Он делал все, чтобы начать жизнь заново, так, как он не раз представлял себе в дни несчастья, лежа на кровати в своем реквизированном доме в Петрограде, сидя у русских в подвале, а потом — на низенькой скамеечке рядом с дочерью Гертрудой во время семидневного траура по своему погибшему брату-близнецу. Она, его дочь, осталась одна. Одна на целом свете с ребенком и матерью. Из-за него она стала вдовой, спасла его ценой жизни мужа. И он, Макс Ашкенази, стремился воздать ей за все, отплатить за все прошедшие годы. Сына своего, Игнаца, он тоже вернул домой с чужбины, чтобы быть ему настоящим отцом, защитником и опорой. Так же, как перед детьми, которых он прежде не замечал и перед которыми вдруг решил повиниться, он хотел оправдаться и перед Диночкой, искупив нанесенные ей обиды, исправив в последние отпущенные ему годы то, что он наломал за целую жизнь. Но дом, который он когда-то так безжалостно разрушил, восстановить не получалось. Черепки разбитого кувшина, который пытался склеить Макс Ашкенази, не скреплял ни один клей.
Отвоевав свой дворец, он хотел взять дочь к себе. Ему-то дворец был не нужен, не ради себя самого он так яростно боролся, добиваясь возвращения своего имущества. В этом дворце он всегда чувствовал себя чужим, особенно сейчас, в горькие годы своей преждевременной старости. Громадные залы, пустота бесконечных комнат подавляли его, в них он мельчал еще больше. Особенно пустым выглядел гигантский стол в столовой, за которым сидели только двое, он и его жена, одинокие и усталые, и на который слуги торжественно подавали блюда на серебряных подносах. Едва пригубив этих великолепных яств, Макс Ашкенази и его жена молчали, не говорили друг другу ни слова. Им не о чем было разговаривать.

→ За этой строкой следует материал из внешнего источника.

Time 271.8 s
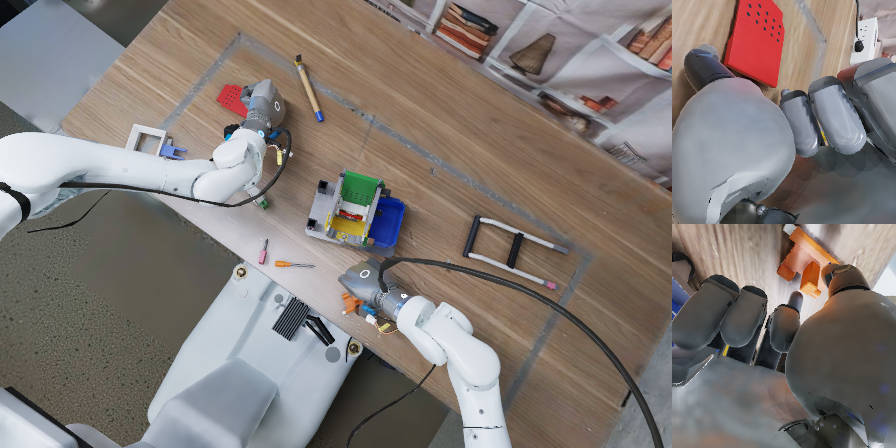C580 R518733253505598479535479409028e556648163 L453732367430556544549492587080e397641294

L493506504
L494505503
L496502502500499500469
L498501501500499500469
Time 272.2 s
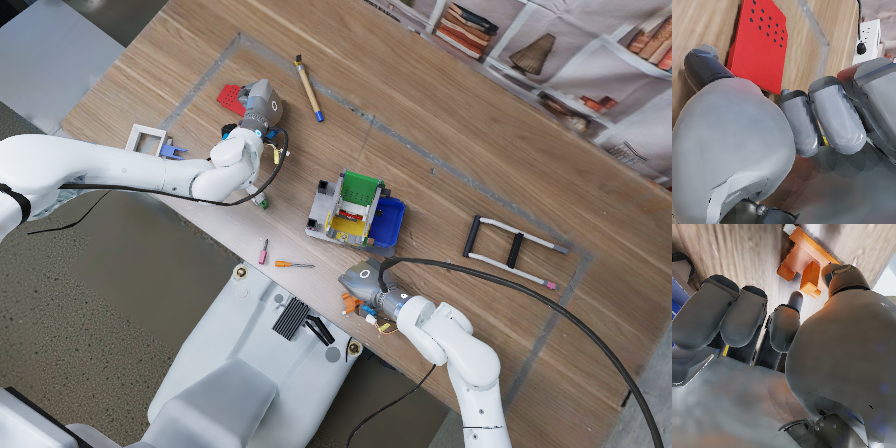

Макс Ашкенази хотел, чтобы дочь была при нем, чтобы она внесла тепло и уют в эту дворцовую холодность. Кроме того, он хотел, чтобы при нем была и внучка, маленькая Прива, названная в память о его покойной теще. Как колокольчик веселых саней на одиноком заснеженном пути, звенел смех малышки, когда она входила в большие дворцовые залы. И сам Макс Ашкенази, и его жена, полупарализованная бездетная женщина, просили Гертруду оставить дом, который она теперь делила с матерью, и переехать в их дворец, жить вместе с ними, но Гертруда не хотела. Макс Ашкенази думал, что дочь не хочет перебираться к нему из-за матери, и договорился со своей нынешней женой, что они выделят целый этаж дворца Гертруде и Диночке. Госпожа Ашкенази пошла на это. Она не имела ничего против бывшей жены своего мужа. Обе женщины были уже в том возрасте, когда взаимная ненависть соперниц исчезает, остается только чувство дружбы, позволяющее держаться вместе. Макс Ашкенази сообщил Гертруде об их с женой решении и просил ее переговорить с матерью. Однако и Гертруда, и Диночка предпочли жить в собственном доме. Макс Ашкенази посылал им деньги, много денег, чтобы они ни в чем не нуждались. Он позаботился и о том, чтобы привести в порядок дела своего покойного брата и избавить Гертруду от их бремени. Но переезжать к нему во дворец она, тем не менее, не торопилась.